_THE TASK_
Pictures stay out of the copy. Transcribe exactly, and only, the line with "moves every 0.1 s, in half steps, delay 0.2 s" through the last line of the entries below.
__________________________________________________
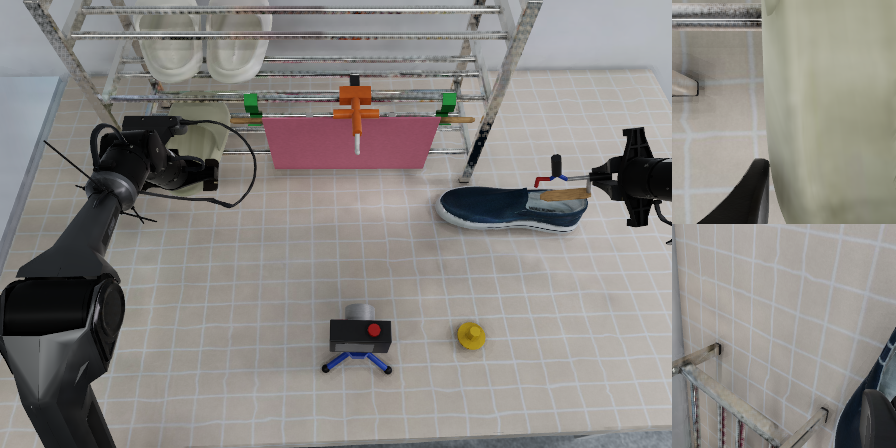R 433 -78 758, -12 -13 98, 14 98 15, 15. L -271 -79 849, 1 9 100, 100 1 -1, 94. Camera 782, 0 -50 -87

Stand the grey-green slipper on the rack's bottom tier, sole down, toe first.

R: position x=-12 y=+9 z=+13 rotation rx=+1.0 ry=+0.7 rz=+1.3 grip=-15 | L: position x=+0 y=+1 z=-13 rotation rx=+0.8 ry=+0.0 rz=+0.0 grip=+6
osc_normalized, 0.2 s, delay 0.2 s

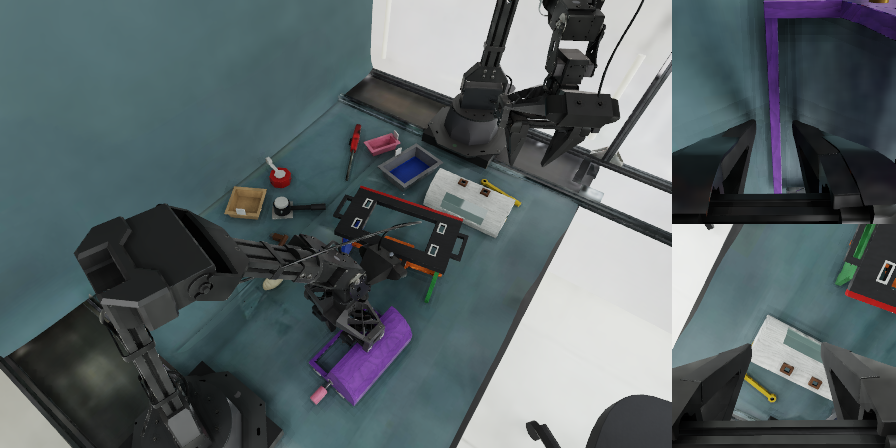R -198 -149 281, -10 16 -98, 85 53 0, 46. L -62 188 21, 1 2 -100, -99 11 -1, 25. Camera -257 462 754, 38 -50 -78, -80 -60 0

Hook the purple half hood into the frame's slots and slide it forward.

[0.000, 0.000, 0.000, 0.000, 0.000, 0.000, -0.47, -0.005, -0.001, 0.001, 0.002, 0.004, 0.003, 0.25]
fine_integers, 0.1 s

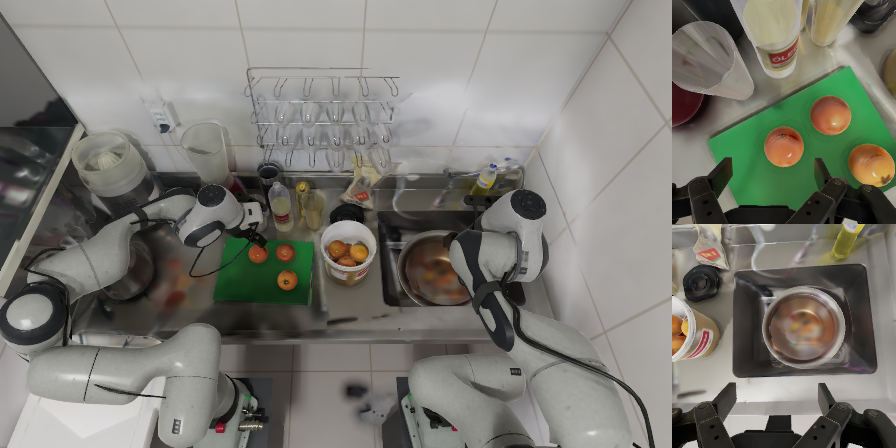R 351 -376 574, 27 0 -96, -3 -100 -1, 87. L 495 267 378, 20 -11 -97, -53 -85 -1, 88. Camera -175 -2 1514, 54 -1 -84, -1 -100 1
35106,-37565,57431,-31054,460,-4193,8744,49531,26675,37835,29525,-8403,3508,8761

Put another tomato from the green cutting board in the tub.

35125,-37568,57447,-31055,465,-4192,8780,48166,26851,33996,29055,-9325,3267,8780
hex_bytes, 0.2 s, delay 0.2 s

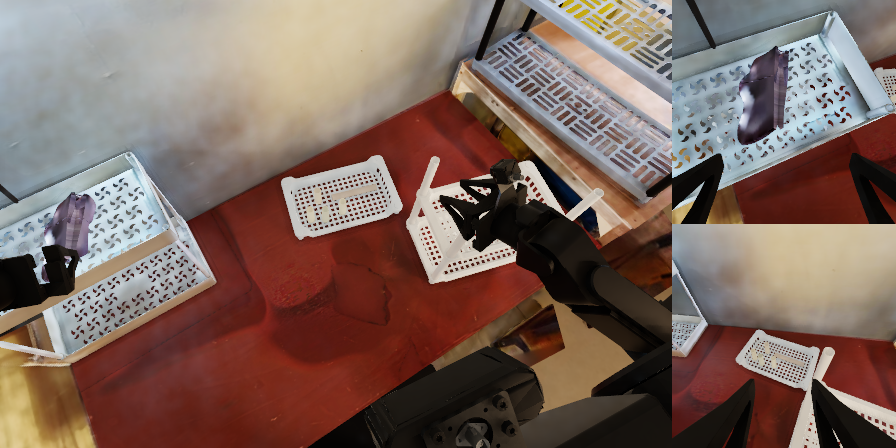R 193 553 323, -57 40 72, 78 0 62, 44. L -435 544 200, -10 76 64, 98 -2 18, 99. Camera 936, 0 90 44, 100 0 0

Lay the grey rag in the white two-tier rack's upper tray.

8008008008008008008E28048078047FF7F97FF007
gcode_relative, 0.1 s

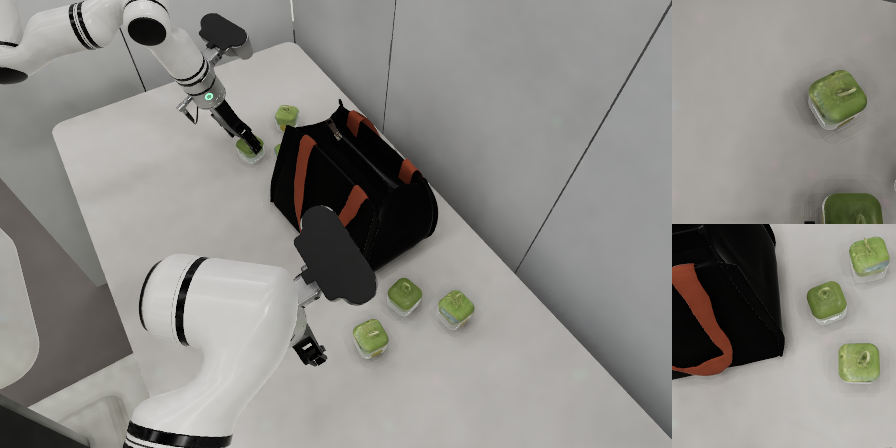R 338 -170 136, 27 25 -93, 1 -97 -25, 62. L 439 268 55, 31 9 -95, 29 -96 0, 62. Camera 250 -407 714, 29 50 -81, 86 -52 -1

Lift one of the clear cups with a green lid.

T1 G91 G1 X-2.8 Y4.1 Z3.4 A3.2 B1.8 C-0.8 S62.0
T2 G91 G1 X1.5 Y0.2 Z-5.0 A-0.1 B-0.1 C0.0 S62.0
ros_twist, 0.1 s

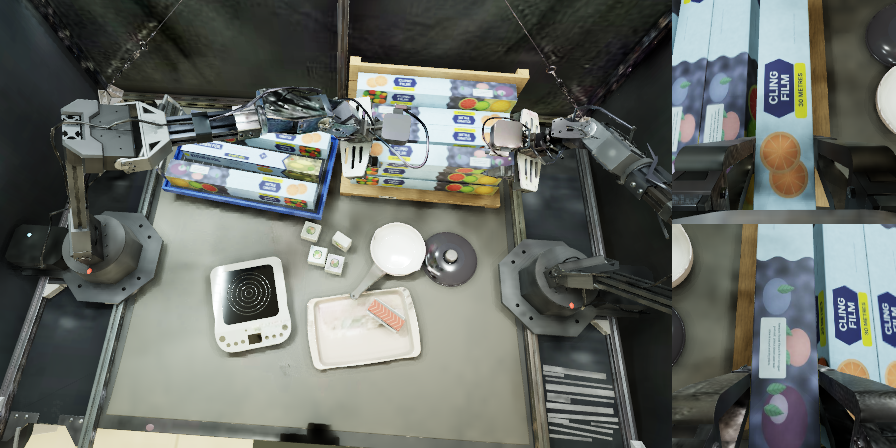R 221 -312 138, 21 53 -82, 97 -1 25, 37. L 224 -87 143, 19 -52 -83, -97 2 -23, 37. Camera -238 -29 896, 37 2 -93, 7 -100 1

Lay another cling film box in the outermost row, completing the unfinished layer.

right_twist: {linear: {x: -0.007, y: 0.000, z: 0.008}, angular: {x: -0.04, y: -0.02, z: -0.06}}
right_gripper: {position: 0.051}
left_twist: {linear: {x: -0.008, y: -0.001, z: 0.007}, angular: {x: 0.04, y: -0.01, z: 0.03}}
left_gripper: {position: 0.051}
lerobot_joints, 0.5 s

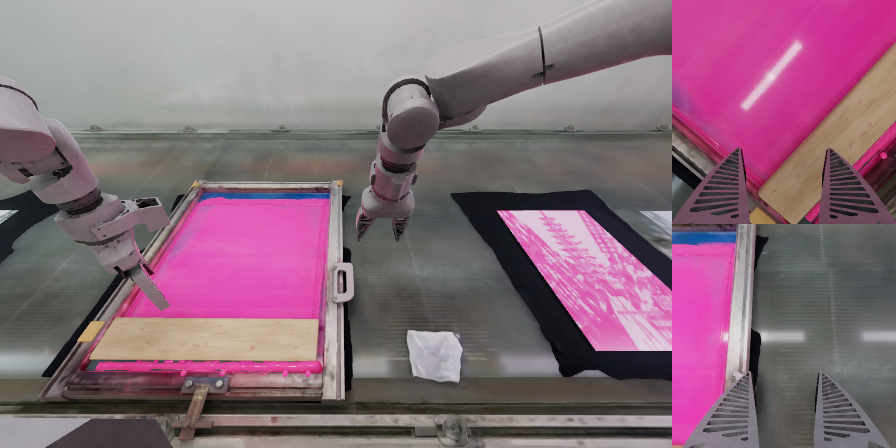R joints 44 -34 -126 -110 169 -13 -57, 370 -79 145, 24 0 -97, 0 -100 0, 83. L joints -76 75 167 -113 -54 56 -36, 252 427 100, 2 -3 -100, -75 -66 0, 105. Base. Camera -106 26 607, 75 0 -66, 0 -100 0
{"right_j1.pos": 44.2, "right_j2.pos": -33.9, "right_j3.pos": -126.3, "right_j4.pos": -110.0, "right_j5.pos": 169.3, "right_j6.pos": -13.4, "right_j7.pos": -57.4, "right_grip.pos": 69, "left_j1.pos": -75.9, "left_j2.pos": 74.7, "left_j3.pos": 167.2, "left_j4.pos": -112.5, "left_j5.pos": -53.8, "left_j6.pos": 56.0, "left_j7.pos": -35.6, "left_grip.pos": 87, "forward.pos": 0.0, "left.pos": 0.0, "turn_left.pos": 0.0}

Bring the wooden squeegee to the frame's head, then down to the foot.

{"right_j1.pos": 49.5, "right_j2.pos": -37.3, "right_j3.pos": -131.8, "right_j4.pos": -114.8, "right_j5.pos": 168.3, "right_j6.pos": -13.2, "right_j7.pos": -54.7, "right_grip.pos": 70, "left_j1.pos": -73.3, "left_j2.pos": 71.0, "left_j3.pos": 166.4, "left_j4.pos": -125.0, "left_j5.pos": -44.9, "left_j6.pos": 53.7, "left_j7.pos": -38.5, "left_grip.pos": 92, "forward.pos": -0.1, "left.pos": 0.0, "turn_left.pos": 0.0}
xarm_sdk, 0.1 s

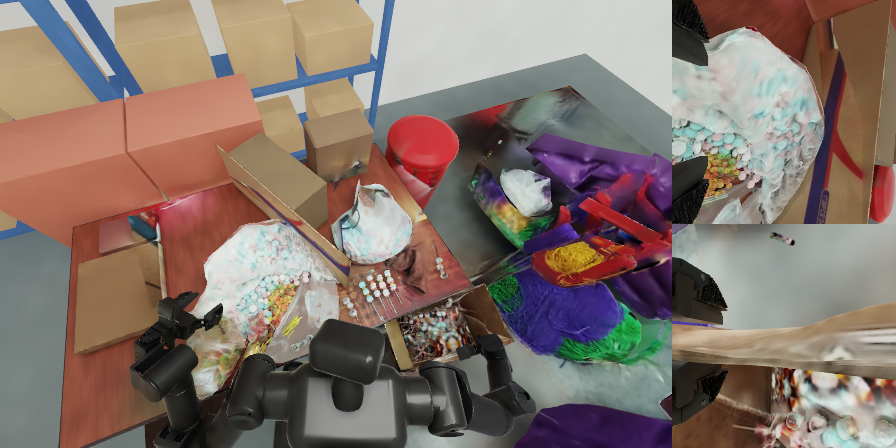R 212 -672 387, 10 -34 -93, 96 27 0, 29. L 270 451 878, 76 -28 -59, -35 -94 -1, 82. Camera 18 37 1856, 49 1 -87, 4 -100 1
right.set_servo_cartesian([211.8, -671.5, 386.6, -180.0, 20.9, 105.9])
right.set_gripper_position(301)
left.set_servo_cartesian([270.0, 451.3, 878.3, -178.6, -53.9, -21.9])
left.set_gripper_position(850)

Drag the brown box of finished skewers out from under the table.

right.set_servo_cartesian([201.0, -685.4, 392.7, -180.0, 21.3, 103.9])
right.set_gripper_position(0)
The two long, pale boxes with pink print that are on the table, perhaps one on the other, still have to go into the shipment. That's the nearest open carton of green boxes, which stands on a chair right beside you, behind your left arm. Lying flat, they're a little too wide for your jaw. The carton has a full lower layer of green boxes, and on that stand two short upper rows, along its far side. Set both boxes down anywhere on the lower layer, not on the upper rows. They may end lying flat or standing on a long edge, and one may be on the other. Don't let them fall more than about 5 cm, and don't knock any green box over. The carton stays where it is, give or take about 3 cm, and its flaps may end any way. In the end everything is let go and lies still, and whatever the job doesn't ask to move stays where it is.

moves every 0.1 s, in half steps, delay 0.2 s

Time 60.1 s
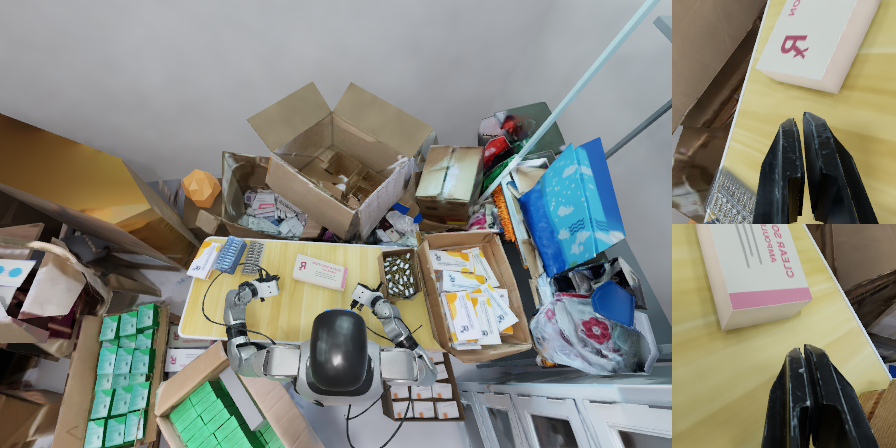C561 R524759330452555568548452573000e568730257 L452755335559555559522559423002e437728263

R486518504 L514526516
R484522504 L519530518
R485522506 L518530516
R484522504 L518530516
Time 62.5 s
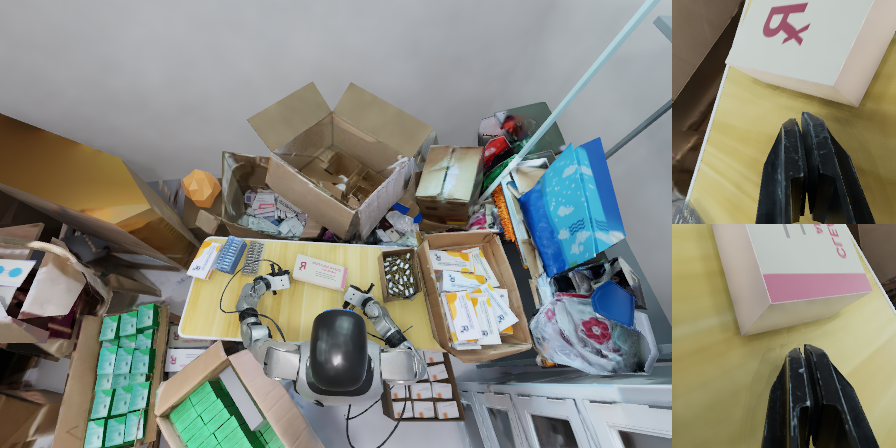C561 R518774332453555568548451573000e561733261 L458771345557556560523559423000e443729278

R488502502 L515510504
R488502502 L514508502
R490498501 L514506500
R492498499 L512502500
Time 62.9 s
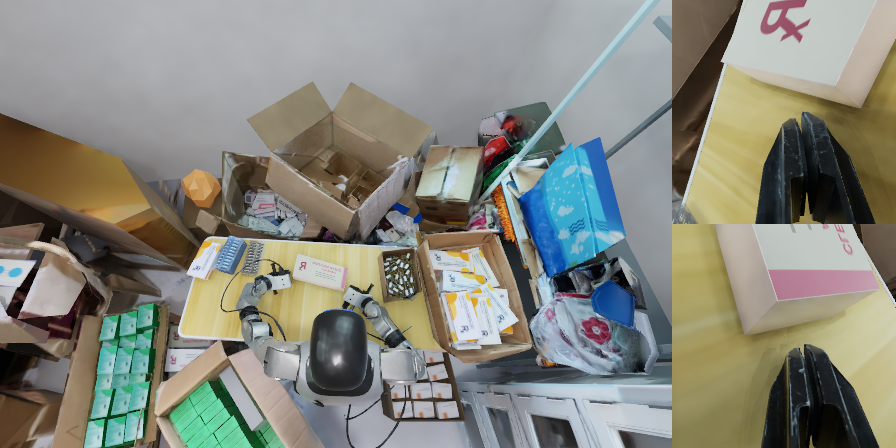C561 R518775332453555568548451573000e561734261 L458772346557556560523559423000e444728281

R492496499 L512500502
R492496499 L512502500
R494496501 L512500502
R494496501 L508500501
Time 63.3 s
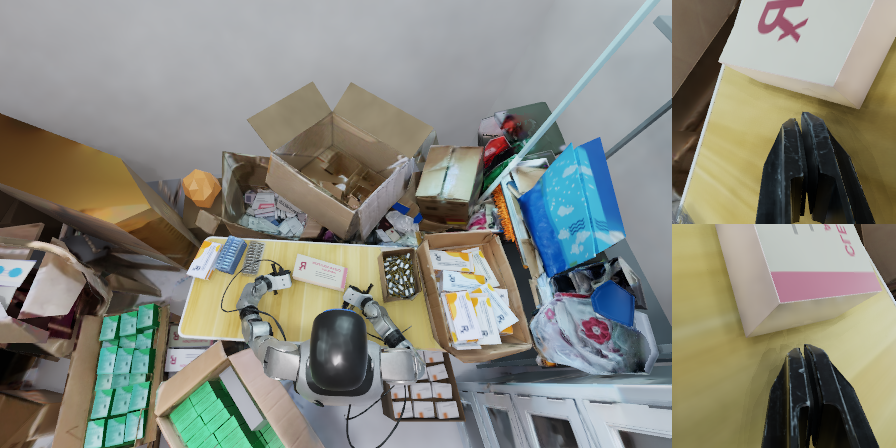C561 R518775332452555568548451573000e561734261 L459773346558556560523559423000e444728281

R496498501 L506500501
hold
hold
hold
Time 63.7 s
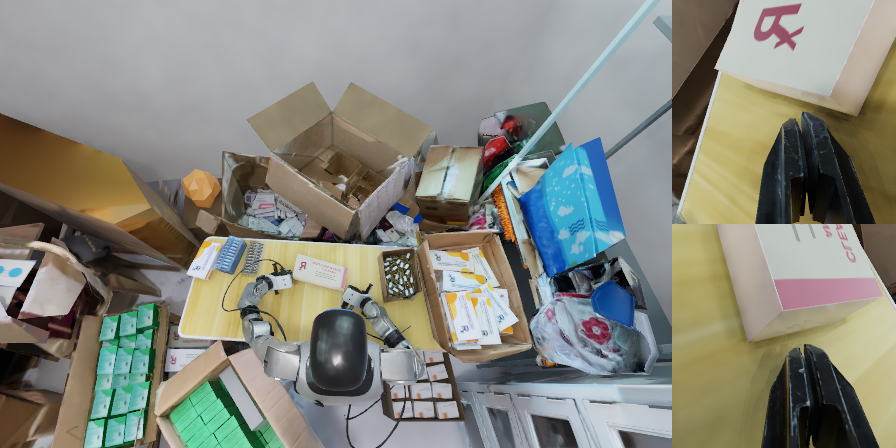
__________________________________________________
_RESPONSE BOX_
moves every 0.1 s, in half steps, delay 0.2 s

Time 60.1 s
C561 R524759330452555568548452573000e568730257 L452755335559555559522559423002e437728263

R486518504 L514526516
R484522504 L519530518
R485522506 L518530516
R484522504 L518530516
Time 62.5 s
C561 R518774332453555568548451573000e561733261 L458771345557556560523559423000e443729278

R488502502 L515510504
R488502502 L514508502
R490498501 L514506500
R492498499 L512502500
Time 62.9 s
C561 R518775332453555568548451573000e561734261 L458772346557556560523559423000e444728281

R492496499 L512500502
R492496499 L512502500
R494496501 L512500502
R494496501 L508500501
Time 63.3 s
C561 R518775332452555568548451573000e561734261 L459773346558556560523559423000e444728281

R496498501 L506500501
hold
hold
hold
Time 63.7 s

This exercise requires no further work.